At the same time, it also led me, no matter how hard I tried, the memory of the manuscript was like a loose sand. In my head, a gust of wind broke away, and my heart was anxious and restless. Negative emotions are also like an hourglass, as time goes by, gradually accumulating, I constantly began to have a chagrin, irritable extreme mood, inspired by these bad guys, I again proposed abstention to the teacher, I ran to the podium, I told the teacher that I really couldn't memorize it.
I thought I had succeeded, and I began to secretly rejoice, but soon after I was happy, the teacher called me to the door and said something to me, which completely changed my mind. "the teacher just asked you a question, his own last year's manuscript or borrowed manuscript, which manuscript would you like to use? Pick one! " I saw the teacher's firm eyes and tone, instantly put an end to the idea of giving up. So, the teacher and asked me to go to the office to recite the manuscript, the office without the noise in the classroom, the heart also quieted down, unexpectedly, I only took 10 minutes, then the whole manuscript to memorize the word-to-word down.
This is when the teacher walked into the office and saw me reciting my manuscript, patting me on the shoulder, saying with great care, "this is only a preliminary race, and there will be a lot of things you don't want to face and have to face on your way to life in the future." Avoiding doesn't solve any problem, even if you end up reading it.
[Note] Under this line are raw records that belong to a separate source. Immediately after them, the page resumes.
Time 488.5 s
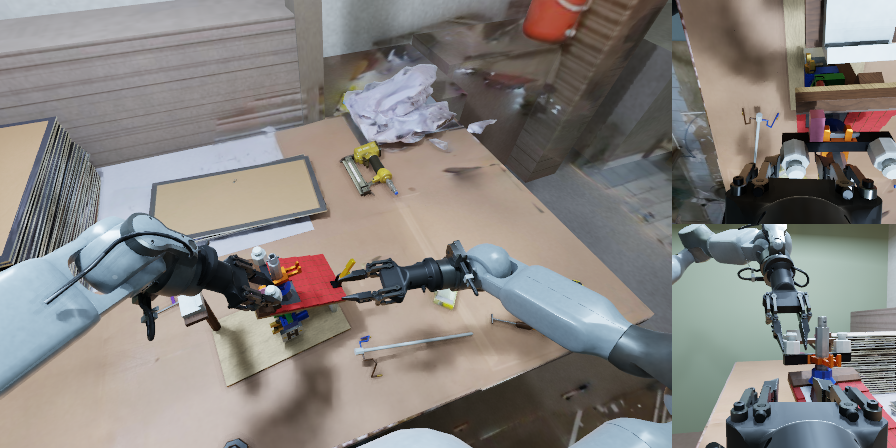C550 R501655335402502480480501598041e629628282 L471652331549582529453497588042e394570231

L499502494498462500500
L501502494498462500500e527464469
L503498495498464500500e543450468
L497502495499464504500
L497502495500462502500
I also said that I fear of losing face for our class, but the teacher told me not to go to the class is the most humiliating, to face the challenge! I was so surprised and happy that it spread all over me.
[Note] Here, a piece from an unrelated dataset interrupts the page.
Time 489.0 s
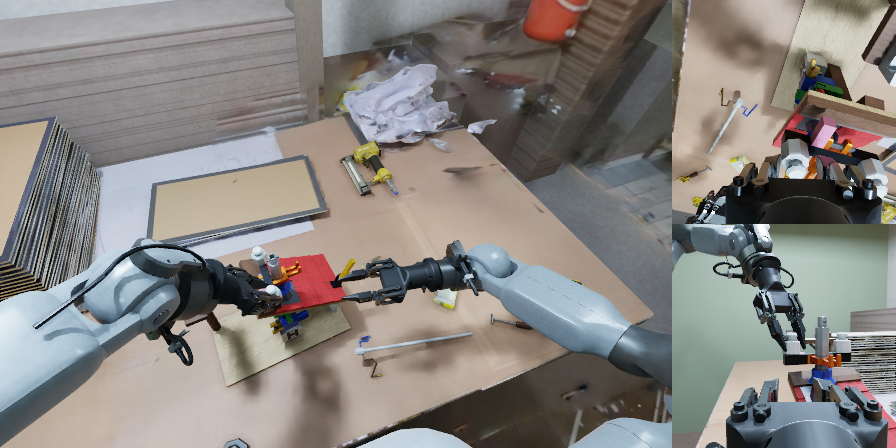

In a few moments, I came to the stage, I calmly put on a word and fluently recited the manuscript, as soon as I came out of the examination room, I ran out with full of excitement to pass on this good news to the teacher, after this thing, I exceeded myself. No matter what the end result, I am satisfied! Gained experience, broke through their own, is the greatest honor!
Everyone wants to give up, but it's like a fork in the road. Every time you make a different choice, it takes you to a different height of your life.